Maternal, newborn, child and adolescent health

Women Deliver 2010

7-9 June 2010

On behalf of the H4 partners, WHO, UNFPA, UNICEF and the World Bank, Dr Ties Boerma, Director of the WHO Department of Health Statistics and Information, discussed global maternal mortality estimates and the need to improve the data on which to build effective interventions to improve maternal health with Dr Christopher Murray, the Director of the Institute for Health Metrics and Evalutation and   Sharon Camp from the Guttmacher Institute in a plenary session at the Women Deliver conference

The second global conference Women Deliver 2010 was held in Washington DC, from 7 to 9 June and focused on the theme delivering solutions for girls and women. The conference highlighted the issue of women's health and development in general and underlined the need to place maternal and reproductive health on top of the global agenda. The conference was attended by some 3500 people from 146 countries and gathered ministers, parliamentarians, experts, first ladies, royalty, celebrities, midwives, young leaders and civil society representatives etc. Apart from the Secretary General the heads of five United Nations agencies participated. The WHO Director-General, Dr Margaret Chan, addressed the Ministerial Forum at the conference on behalf of the eight health organizations known as the H8, including WHO. Dr Chan called for commitment, leadership and financial investment.

"We need to be smart and build synergies through an integrated approach, delivering services centred on women and children, with a focus on the vulnerable and disadvantaged", she said and added that implementing the Global Consensus for Maternal, Newborn and Child Health would bring a great return on investment and improve sustainability. The participants of the conference stressed that Millennium Development Goals 5, 4 and 6 which aim to reduce maternal mortality and achieve universal access to reproductive health, reduce newborn and child mortality and combat HIV, Malaria and TB are interrelated and will only be achieved by investing in women. The conference also illustrated the relationship between health, gender equality and development.

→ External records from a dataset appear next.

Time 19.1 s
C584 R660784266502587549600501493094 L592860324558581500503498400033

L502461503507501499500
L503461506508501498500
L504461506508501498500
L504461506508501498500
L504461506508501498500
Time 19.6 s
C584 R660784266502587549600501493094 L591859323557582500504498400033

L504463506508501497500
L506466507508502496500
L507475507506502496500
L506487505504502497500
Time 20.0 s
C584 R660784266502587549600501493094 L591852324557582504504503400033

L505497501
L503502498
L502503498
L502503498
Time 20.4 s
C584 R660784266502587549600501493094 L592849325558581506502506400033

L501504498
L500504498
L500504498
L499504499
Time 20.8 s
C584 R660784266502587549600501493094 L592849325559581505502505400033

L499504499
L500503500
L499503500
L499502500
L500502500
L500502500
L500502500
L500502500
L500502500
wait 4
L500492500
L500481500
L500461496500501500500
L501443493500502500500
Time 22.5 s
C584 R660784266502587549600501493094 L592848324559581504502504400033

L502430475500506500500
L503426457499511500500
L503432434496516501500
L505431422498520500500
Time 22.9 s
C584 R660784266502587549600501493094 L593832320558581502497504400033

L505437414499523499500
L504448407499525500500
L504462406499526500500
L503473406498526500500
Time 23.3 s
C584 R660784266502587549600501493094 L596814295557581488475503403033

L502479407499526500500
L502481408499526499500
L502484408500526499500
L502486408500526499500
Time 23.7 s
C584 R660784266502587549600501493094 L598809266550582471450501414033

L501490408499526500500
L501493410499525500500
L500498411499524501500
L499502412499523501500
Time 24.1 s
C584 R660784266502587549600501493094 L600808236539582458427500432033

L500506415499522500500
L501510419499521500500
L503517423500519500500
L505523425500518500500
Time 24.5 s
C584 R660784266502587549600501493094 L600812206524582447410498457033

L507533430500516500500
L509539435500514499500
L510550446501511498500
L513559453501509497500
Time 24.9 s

MPS helped organize and participated in a number of panels and sessions for example on human resources for maternal and newborn health, adolescent pregnancy, congenital syphilis elimination and on ways to improve poor women's access to maternal health services.

During the conference, the "Countdown to 2015: taking stock of maternal, newborn & child survival Decade Report (2000-2010)" was launched. While new data indicate that child and maternal mortality are declining, the report shows that most of the 68 countries monitored will not meet MDG 5, aimed at reducing maternal deaths by 75 percent from 1990 to 2015 and achieving universal access to reproductive health.

The conference served as a platform to discuss the UN Secretary General's Global Action Plan for maternal, newborn and child health and new commitments for greater investment in the health of women and children were made. Most notably Melinda Gates, co-chair of the Bill and Melinda Gates Foundation, pledged new funding of $1.5 billion over five years to support maternal and child health.

The Women Deliver conference was launched in 2007 in London, U.K. to commemorate the 20th anniversary of the Safe Motherhood Initiative and highlighted the major neglected public health issue of maternal and newborn health and survival. Women Deliver has helped create worldwide commitments, partnerships and networks with a common goal to achieve MDG 5 and contributing to the achievement of MDG 4 and 6.